Quantum computers operate on quantum states — objects that live in a Hilbert space and obey the laws of quantum mechanics. Classical data (numbers, images, sensor readings) does not. Before any quantum algorithm can process classical data, that data must be encoded into a quantum state.

This page explains what that means, why it matters, and how different encoding strategies produce fundamentally different quantum representations.


The Problem

  Classical world                     Quantum world
  ─────────────────                   ─────────────────

  x = [0.3, 0.7, 0.1, 0.5]          |ψ⟩ ∈ ℂ^{2ⁿ}

  A vector of real numbers.           A unit vector in exponentially
  Lives in ℝⁿ.                        large Hilbert space.
  Processed by CPUs / GPUs.           Processed by quantum gates.
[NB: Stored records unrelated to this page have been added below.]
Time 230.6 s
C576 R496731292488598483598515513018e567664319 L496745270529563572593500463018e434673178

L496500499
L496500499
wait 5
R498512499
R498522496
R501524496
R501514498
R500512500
                         ?
                   ──────────────►
                   How do we get
                   from here to there?

A quantum computer cannot directly "read" a floating-point number. It can only manipulate quantum bits (qubits) through unitary operations (gates). The encoding defines a mapping:

\[ x \in \mathbb{R}^n \;\longmapsto\; |\psi(x)\rangle = U(x)\,|0\rangle^{\otimes m} \]

where \( U(x) \) is a data-dependent quantum circuit — a sequence of gates whose angles, structure, or both depend on the input \( x \).


Why It Matters

The encoding determines the geometry of the feature space that the quantum model works in. Two different encodings map the same classical data into completely different quantum states, leading to different:

  • Decision boundaries in classification
  • Kernel functions in quantum kernel methods
  • Gradient landscapes in variational training
  • Expressibility (which functions the model can represent)
  • Trainability (how easy it is to optimise)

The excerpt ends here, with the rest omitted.